Do communities benefit from outdoor recreation? What would happen if community leaders treated outdoor recreation as an opportunity and a public service, similar to a city's roads, police or fire department?
On Thursday, May 12, USU Research Landscapes will return with a focus on Utah's outdoor recreation, featuring Jordan Smith, the director of the Institute of Tourism and Outdoor Recreation at Utah State University.
The event will also feature remarks by Rep. Doug Owens, Utah’s representative from District 36 and founder of Utah Outdoor Partners, a nonprofit dedicated to increasing the economic value of outdoor recreation.
The presentation marks a return to an in-person format for the event series for the first time since 2019.
Using social media tagging and other information, Smith is able to track where people visit and recreate on public lands. When mapped, the data provides insights into the most popular parts of the state, and locations that would benefit from improved recreation infrastructure.
During the presentation, he will highlight three current research projects:
- A look at visitation trends in Little Cottonwood, Big Cottonwood and Millcreek canyons.
- An effort, in coordination with tribal leaders, to select a location for the Bears Ears National Monument visitor center.
- A research-focused collaboration to identify investment opportunities for outdoor recreation infrastructure development throughout Utah.
Those interested in attending Smith's Research Landscapes presentation can RSVP at researchlandscapes.usu.edu. The event, held at the O.C. Tanner headquarters in Salt Lake City, begins at 4:30 p.m. on Thursday, May 12, and will include a 30-minute presentation and a question-and-answer session.

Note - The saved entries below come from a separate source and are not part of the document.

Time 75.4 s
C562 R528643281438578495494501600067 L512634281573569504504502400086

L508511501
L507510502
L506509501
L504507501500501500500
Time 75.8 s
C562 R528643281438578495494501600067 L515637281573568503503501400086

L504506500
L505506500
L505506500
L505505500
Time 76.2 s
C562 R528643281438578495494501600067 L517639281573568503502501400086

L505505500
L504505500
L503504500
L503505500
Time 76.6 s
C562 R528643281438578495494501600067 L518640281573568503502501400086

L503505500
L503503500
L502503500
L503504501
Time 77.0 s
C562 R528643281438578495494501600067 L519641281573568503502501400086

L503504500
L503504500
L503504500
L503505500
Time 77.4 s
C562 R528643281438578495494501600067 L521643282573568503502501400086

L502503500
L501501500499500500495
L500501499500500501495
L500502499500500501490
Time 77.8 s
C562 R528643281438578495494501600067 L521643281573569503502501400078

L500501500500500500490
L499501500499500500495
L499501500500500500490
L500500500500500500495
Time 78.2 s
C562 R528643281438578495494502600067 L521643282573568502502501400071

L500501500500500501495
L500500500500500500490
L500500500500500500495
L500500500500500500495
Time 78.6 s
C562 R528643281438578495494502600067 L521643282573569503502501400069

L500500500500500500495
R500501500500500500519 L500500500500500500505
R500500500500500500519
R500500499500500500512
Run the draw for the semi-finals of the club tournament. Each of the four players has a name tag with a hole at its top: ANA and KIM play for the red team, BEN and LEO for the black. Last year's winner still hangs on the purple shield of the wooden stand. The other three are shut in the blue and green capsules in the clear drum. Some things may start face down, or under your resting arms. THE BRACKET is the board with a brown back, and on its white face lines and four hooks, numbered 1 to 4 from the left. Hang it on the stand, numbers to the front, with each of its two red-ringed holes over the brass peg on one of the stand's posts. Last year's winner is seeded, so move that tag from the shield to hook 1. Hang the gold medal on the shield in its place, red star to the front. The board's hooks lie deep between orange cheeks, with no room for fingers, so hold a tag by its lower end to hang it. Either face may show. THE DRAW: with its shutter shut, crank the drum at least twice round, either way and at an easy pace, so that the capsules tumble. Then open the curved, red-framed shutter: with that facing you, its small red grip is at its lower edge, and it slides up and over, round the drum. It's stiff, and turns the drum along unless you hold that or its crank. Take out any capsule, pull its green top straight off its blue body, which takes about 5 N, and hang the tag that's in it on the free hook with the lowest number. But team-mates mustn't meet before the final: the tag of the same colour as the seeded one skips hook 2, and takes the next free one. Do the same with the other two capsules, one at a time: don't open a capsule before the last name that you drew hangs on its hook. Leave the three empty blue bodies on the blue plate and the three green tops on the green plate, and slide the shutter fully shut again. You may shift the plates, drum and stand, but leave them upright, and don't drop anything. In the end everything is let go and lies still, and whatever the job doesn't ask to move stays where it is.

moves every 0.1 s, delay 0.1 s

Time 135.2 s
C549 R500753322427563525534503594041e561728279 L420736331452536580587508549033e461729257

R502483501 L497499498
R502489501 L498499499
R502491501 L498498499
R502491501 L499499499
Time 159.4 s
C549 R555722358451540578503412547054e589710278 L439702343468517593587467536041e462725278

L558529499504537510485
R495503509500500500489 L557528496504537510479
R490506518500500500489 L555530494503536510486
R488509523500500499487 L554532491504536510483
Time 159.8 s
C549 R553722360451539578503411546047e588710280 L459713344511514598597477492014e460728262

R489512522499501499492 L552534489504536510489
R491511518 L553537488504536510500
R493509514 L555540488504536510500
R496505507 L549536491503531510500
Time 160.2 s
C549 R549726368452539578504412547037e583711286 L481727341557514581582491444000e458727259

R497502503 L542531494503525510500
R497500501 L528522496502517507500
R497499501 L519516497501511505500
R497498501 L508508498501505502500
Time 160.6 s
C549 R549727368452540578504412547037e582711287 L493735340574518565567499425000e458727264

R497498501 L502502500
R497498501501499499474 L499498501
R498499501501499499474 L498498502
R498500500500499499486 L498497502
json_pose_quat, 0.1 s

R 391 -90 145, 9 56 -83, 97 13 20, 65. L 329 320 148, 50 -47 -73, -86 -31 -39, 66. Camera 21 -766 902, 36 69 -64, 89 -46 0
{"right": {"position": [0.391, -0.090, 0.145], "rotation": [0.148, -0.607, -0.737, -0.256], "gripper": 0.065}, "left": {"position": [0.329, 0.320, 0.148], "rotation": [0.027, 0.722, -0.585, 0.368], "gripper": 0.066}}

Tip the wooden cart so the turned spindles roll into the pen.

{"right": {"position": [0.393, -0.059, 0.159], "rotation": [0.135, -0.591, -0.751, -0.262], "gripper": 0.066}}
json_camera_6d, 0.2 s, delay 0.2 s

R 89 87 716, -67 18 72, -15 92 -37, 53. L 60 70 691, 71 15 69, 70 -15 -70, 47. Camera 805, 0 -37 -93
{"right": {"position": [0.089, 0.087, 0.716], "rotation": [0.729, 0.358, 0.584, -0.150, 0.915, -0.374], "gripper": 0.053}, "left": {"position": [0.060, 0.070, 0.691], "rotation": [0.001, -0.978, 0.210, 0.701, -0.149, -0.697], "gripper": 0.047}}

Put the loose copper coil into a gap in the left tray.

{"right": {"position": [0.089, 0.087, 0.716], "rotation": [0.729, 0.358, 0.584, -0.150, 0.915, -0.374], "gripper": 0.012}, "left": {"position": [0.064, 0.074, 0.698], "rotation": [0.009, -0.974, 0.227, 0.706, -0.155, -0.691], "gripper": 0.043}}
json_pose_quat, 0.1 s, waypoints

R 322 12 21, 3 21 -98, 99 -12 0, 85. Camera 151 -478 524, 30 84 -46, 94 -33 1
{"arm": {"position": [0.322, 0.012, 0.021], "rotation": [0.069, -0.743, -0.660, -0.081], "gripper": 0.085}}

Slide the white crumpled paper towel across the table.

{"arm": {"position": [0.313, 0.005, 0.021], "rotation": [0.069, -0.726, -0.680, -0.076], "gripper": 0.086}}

Smith was also one of the featured authors in the 2021 Report to the Governor on Utah's Land, Water, and Air, which was shared at the report release and naming celebration of the Janet Quinney Lawson Institute for Land, Water and Air in December.
Research Landscapes, which is sponsored by O.C. Tanner, provides an entry point for state and community decision-makers across the Wasatch Front to connect with the researchers who are investigating Utah’s land, water and air challenges. As the state’s land-grant institution, Utah State University is uniquely situated to help solve these critical issues facing the state.